The other one she definitely got on her own was “Last Call,” which Kate and I used to refer to the nightly trip into he back yard shortly before bedtime. Around 9:00, she starts to get sort of antsy, because she knows it’s about time for last call, and on at least one occasion, she’s run to the back door when I yelled “That’s a lame-ass call!” at a sports official on tv.

It’s not entirely clear whether she picked up “Squirrels” on her own, or through deliberate action. Like “Time for bed” and “last call,” though, she’s learned it well enough that we have to find other ways to refer to bushy-tailed treerats, because their proper name sends her directly to the back door.

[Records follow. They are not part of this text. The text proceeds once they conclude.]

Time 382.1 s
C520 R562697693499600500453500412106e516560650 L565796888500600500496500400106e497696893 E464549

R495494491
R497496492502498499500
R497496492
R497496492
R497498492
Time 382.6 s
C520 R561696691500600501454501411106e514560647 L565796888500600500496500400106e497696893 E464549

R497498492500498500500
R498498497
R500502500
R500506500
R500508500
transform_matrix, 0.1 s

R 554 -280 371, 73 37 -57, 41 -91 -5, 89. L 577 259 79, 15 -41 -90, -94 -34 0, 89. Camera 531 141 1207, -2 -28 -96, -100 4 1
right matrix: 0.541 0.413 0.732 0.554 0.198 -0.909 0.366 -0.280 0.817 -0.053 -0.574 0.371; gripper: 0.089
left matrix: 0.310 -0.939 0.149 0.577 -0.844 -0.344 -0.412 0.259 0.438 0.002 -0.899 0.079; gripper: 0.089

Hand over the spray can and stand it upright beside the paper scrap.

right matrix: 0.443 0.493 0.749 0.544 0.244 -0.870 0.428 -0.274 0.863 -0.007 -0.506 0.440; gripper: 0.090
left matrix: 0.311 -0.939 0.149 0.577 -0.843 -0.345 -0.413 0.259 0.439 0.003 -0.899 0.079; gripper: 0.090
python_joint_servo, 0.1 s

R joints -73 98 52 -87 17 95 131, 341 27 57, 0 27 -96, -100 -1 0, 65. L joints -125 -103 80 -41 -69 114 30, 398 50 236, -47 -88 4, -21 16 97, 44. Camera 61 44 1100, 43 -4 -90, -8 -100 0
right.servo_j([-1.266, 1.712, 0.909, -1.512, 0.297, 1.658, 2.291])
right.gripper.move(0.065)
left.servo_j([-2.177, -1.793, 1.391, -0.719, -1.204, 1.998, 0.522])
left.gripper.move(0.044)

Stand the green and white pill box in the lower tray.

She’s also got an excellent sense of our daily routine. In the morning, she’ll hang around my office while I play with the computer, and she’ll flop on the upstairs landing while I shower and shave and get dressed. The minute I start brushing my teeth, though, she goes downstairs, and heads for her crate. The other things are all things that I do even when I’m staying home to play with her and give her treats (in her opinion, anyway), but brushing my teeth is a sure sign I’m headed out of the house.

She can also detect deviations from routine. We usually feed her just before we sit down to dinner, and if we give her food without sitting down at the table ourselves, she knows that we’re going out, and heads for the crate. She’ll also self-crate if we start putting on shoes and jackets and stuff without first giving her food– either of those is a sure sign that Kate and I are headed out to dinner.

Of course, there are other times when she’s dumb as a rock, and I don’t mean a smart rock. And she has some really strange stubborn quirks– she’ll only go up or down stairs on the left side, for example, and gets visibly distressed if there’s anything in her path that forces her to go around it to the right. In a lot of ways, though, she’s remarkably clever at figuring out what her humans are up to.